After just three daily IV doses and a seven-day recovery, the treated mice showed drastic improvement on several cognitive tasks. On some of them, such as search efficiency in the Morris water maze, the results were largely indistinguishable from those of wild-type controls.

The brain of a treated (left) and untreated (right) mouse 12 hours after an injection. Red dots show Aβ accumulation.
Importantly, the effect proved to be highly durable, indicating a successful reset of BBB function. At six months post-injection, treated APP/PS1 mice again found the platform in the water maze faster, stayed longer at the correct site in the probe, and their overall cognitive performance was similar to that of wild-type mice and significantly better than the control group’s.
The paper frames the platform as a shift from passive shuttles to “supramolecular regulators” that repair BBB transport – a blueprint for neurovascular medicine beyond Alzheimer’s. It is worth noting, however, that mouse models of Alzheimer’s are flawed and validation in humans is needed.
“The long-term effect comes from restoring the brain’s vasculature,” said Giuseppe Battaglia, ICREA Research Professor at IBEC, Principal Investigator of the Molecular Bionics Group and leader of the study. “We think it works like a cascade: when toxic species such as amyloid-beta accumulate, disease progresses. But once the vasculature is able to function again, it starts clearing Aβ and other harmful molecules, allowing the whole system to recover its balance. What’s remarkable is that our nanoparticles act as a drug and seem to activate a feedback mechanism that brings this clearance pathway back to normal levels.”
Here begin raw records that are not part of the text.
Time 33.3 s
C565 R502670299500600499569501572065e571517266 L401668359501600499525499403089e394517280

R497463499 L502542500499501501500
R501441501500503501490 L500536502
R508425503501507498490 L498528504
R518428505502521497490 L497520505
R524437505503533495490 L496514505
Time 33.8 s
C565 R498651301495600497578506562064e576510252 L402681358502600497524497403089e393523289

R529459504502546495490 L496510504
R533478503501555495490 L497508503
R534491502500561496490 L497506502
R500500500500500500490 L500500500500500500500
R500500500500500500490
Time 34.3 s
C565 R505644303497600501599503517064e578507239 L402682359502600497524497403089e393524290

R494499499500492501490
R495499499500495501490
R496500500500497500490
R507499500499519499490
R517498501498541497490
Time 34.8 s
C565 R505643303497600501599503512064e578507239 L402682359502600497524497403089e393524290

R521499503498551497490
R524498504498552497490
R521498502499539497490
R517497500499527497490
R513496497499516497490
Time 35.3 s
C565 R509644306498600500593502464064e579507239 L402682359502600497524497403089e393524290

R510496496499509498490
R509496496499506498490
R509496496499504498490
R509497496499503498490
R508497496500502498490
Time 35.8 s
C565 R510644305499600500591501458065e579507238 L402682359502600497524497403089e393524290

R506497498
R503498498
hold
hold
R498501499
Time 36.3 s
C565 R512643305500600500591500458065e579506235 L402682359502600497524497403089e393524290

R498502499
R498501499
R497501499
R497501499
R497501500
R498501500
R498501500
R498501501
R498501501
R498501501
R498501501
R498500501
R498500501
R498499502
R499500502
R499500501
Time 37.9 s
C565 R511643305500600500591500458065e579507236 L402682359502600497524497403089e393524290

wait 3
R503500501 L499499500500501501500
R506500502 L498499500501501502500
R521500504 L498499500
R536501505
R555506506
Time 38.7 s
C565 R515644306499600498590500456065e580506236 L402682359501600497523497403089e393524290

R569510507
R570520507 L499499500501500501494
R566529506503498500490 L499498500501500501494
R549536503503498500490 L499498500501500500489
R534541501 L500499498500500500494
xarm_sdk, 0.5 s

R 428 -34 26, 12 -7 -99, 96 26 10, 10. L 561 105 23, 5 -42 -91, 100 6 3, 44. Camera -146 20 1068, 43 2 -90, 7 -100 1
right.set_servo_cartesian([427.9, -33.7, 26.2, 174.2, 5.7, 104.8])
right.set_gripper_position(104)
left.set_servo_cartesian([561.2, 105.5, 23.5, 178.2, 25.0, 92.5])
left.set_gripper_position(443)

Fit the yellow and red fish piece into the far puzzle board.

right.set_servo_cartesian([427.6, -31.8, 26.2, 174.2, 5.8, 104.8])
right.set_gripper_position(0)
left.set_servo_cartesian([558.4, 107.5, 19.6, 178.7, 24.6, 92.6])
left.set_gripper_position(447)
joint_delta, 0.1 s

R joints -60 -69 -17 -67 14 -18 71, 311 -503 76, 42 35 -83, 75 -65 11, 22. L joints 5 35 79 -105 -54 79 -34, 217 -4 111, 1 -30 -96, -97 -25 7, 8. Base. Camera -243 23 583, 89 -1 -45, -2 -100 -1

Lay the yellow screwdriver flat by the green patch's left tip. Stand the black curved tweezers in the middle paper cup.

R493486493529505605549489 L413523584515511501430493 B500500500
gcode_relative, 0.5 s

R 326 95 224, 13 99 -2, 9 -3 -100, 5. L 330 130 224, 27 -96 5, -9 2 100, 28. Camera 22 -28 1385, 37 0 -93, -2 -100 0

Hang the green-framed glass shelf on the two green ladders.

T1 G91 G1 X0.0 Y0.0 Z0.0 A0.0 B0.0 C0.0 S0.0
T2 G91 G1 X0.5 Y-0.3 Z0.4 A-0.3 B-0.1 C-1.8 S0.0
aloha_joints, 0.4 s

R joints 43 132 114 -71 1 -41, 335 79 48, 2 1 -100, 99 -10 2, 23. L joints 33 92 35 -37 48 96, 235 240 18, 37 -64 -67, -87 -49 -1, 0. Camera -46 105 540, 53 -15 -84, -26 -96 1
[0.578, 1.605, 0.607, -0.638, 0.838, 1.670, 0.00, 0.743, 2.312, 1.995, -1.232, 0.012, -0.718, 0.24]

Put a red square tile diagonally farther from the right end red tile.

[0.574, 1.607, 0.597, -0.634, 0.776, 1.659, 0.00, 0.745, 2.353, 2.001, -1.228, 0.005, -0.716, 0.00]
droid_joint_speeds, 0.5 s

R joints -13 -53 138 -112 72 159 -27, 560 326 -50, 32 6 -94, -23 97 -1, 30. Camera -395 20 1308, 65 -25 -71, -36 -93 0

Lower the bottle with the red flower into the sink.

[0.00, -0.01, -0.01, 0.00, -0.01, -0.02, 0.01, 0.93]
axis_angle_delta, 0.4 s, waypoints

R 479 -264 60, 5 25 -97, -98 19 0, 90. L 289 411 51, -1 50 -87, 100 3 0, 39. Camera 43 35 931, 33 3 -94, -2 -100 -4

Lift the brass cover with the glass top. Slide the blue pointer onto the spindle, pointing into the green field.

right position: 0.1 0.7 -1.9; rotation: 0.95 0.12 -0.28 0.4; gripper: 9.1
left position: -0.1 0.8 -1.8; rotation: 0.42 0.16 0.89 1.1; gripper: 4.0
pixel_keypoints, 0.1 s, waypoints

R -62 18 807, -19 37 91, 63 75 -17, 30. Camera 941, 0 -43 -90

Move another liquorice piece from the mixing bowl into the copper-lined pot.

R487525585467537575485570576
“Our study demonstrated remarkable efficacy in achieving rapid Aβ clearance, restoring healthy function in the blood–brain barrier and leading to a striking reversal of Alzheimer’s pathology,” added Lorena Ruiz Perez, researcher at the Molecular Bionics group from the Institute for Bioengineering of Catalonia (IBEC) and Serra Hunter Assistant Professor in the Faculty of Physics at the University of Barcelona (UB).
Literature
[1] Chen, J., Xiang, P., Duro-Castano, A., Cai, H., Guo, B., Liu, X., Yu, Y., Lui, S., Luo, K., Ke, B., Ruiz-Pérez, L., Gong, Q., Tian, X., & Battaglia, G. (2025). Rapid amyloid-β clearance and cognitive recovery through multivalent modulation of blood-brain barrier transport. Signal transduction and targeted therapy, 10(1), 331.
[2] Benilova, I., Karran, E., & De Strooper, B. (2012). The toxic Aβ oligomer and Alzheimer’s disease: an emperor in need of clothes. Nature neuroscience, 15(3), 349-357.
[3] Tian, X., Leite, D. M., Scarpa, E., Nyberg, S., Fullstone, G., Forth, J., … & Battaglia, G. (2020). On the shuttling across the blood-brain barrier via tubule formation: Mechanism and cargo avidity bias. Science advances, 6(48), eabc4397.